From Wikipedia, the free encyclopedia

Yellow Back Radio Broke-Down
First edition
AuthorIshmael Reed
CountryUnited States
LanguageEnglish
GenreSatirical Western novel
Published1969 (Doubleday)
Media typePrint (Hardback & Paperback)
Pages177 pp
ISBN0-385-06754-2
OCLC43333542
813/.54 21
LC ClassPS3568.E365 Y4 2000
Preceded byThe Freelance Pallbearers 
Followed byMumbo Jumbo 

Yellow Back Radio Broke-Down is a novel by the African-American writer Ishmael Reed. It is a satirical take on the traditional Western.
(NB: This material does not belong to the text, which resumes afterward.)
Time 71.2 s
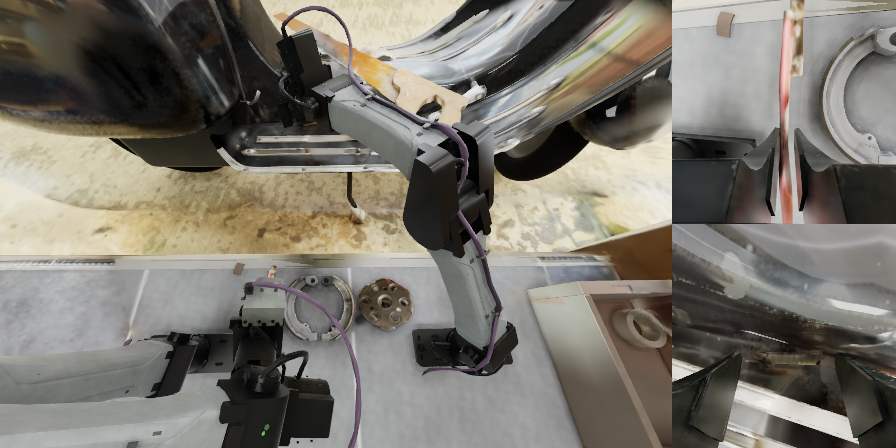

It is Ishmael Reed's second novel, following The Freelance Pallbearers (1967), and was first published in 1969. It tells the story of the Loop Garoo Kid, an African-American cowboy who practices the religion of Neohoodooism, and describes his struggle against established religion and cultural oppression.

Plot introduction

Yellow Back Radio Broke-Down is a western that spans some three centuries of history and references locations from across the United States landscape. Through the three colorful protagonists, Chief Showcase, a Native American, Drag Gibson, a white land capitalist, and the Loop Garoo Kid, an African-American cowboy, Reed criticizes the hypocrisy of the American Church, the warping of history to degrade the portrayal of African Americans, and ways the "white man" attempts to destroy the "black man".

Explanation of the title

The novel's title summarizes both its literary and cultural messages. "Yellow Back" references the traditionally yellow covers of lurid dime Westerns, while "Radio" references Reed's strategy of writing the book in an oral, broadcast tradition. In a 1974 interview, Reed states that he "based the book on old radio scripts in which the listener constructed the sets with his imagination; that's why 'radio'; also because it's an oral book, a talking book...there's more dialogue than scenery or description."[1] The "broke-down" indicates a deconstruction of the traditional American Western novel.[2] "Yellow Back Radio" can also be seen as symbolic of a media broadcasting traditional American values of capitalism and monotheism. The Loop Garoo Kid, bearing a strange religion from that "strange continent which serves as the subconscious of our planet" (152), uses Neohoodooism to "Break Down" this cultural broadcast.[3]

Plot summary

Yellow Back Radio Broke-Down jumps into the narrative of the main protagonist, Loop Garoo, a black, silver tongued, circus cowboy, who represents the devil to the white men. The circus troupe heads into Yellow Back Radio, a sparsely populated ghost town overtaken by a child population in Indian garb. The circus troupe and the children are massacred by the adults that were chased out by the children, while Loop Garoo escapes with his life and a desire for vengeance. Drag Gibson, a homosexual and influential land-owner who is head of the city, is also introduced.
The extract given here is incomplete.